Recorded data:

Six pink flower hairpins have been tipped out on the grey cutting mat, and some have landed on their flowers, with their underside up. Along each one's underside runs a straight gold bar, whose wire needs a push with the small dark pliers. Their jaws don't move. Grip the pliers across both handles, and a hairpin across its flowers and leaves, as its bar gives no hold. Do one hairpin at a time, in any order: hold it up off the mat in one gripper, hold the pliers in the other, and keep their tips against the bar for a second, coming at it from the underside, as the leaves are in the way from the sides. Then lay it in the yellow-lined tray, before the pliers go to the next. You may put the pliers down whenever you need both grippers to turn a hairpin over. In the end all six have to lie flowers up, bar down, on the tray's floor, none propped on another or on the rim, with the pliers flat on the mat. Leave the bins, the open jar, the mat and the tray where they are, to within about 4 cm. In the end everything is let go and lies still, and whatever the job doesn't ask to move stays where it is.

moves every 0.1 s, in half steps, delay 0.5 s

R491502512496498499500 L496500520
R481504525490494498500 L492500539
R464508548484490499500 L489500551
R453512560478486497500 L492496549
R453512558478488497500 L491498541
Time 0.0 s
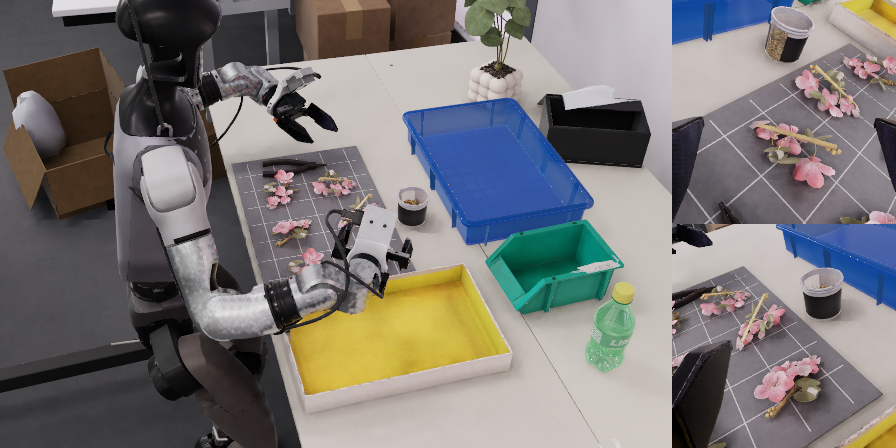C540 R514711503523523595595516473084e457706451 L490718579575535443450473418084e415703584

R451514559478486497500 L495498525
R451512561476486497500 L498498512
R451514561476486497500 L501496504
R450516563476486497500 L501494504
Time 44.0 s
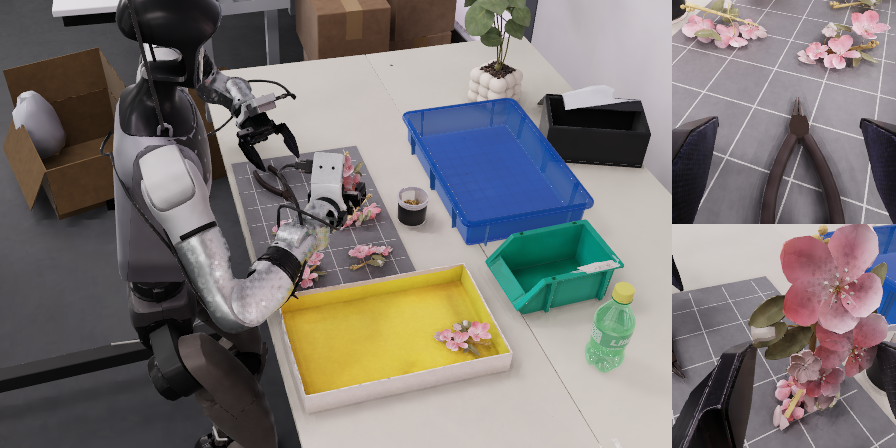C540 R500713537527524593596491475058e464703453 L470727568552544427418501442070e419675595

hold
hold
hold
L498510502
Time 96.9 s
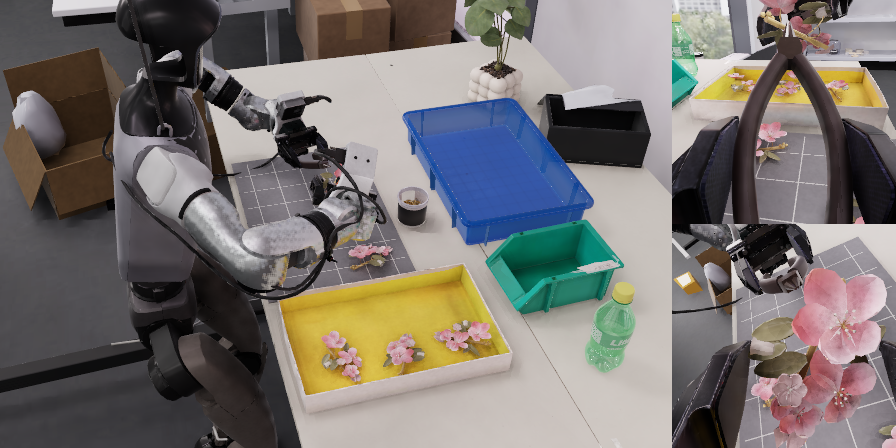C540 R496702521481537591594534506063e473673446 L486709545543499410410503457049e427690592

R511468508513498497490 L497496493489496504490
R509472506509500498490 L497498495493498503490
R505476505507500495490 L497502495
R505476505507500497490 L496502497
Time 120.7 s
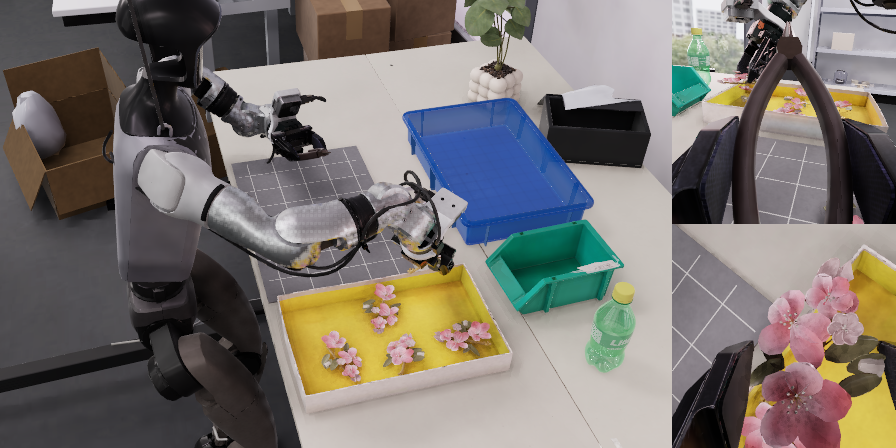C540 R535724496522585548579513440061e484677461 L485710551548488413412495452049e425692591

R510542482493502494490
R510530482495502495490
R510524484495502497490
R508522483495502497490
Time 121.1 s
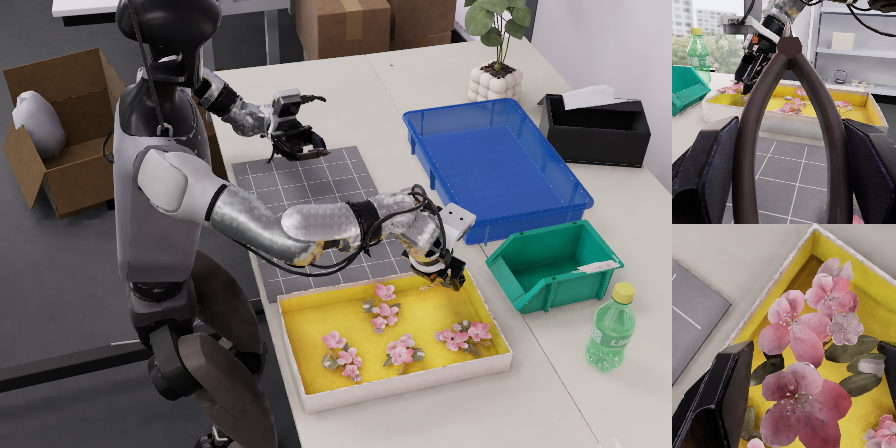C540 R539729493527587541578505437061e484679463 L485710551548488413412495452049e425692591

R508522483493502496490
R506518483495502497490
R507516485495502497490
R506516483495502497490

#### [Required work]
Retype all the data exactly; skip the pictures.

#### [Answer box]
Six pink flower hairpins have been tipped out on the grey cutting mat, and some have landed on their flowers, with their underside up. Along each one's underside runs a straight gold bar, whose wire needs a push with the small dark pliers. Their jaws don't move. Grip the pliers across both handles, and a hairpin across its flowers and leaves, as its bar gives no hold. Do one hairpin at a time, in any order: hold it up off the mat in one gripper, hold the pliers in the other, and keep their tips against the bar for a second, coming at it from the underside, as the leaves are in the way from the sides. Then lay it in the yellow-lined tray, before the pliers go to the next. You may put the pliers down whenever you need both grippers to turn a hairpin over. In the end all six have to lie flowers up, bar down, on the tray's floor, none propped on another or on the rim, with the pliers flat on the mat. Leave the bins, the open jar, the mat and the tray where they are, to within about 4 cm. In the end everything is let go and lies still, and whatever the job doesn't ask to move stays where it is.

moves every 0.1 s, in half steps, delay 0.5 s

R491502512496498499500 L496500520
R481504525490494498500 L492500539
R464508548484490499500 L489500551
R453512560478486497500 L492496549
R453512558478488497500 L491498541
Time 0.0 s
C540 R514711503523523595595516473084e457706451 L490718579575535443450473418084e415703584

R451514559478486497500 L495498525
R451512561476486497500 L498498512
R451514561476486497500 L501496504
R450516563476486497500 L501494504
Time 44.0 s
C540 R500713537527524593596491475058e464703453 L470727568552544427418501442070e419675595

hold
hold
hold
L498510502
Time 96.9 s
C540 R496702521481537591594534506063e473673446 L486709545543499410410503457049e427690592

R511468508513498497490 L497496493489496504490
R509472506509500498490 L497498495493498503490
R505476505507500495490 L497502495
R505476505507500497490 L496502497
Time 120.7 s
C540 R535724496522585548579513440061e484677461 L485710551548488413412495452049e425692591

R510542482493502494490
R510530482495502495490
R510524484495502497490
R508522483495502497490
Time 121.1 s
C540 R539729493527587541578505437061e484679463 L485710551548488413412495452049e425692591

R508522483493502496490
R506518483495502497490
R507516485495502497490
R506516483495502497490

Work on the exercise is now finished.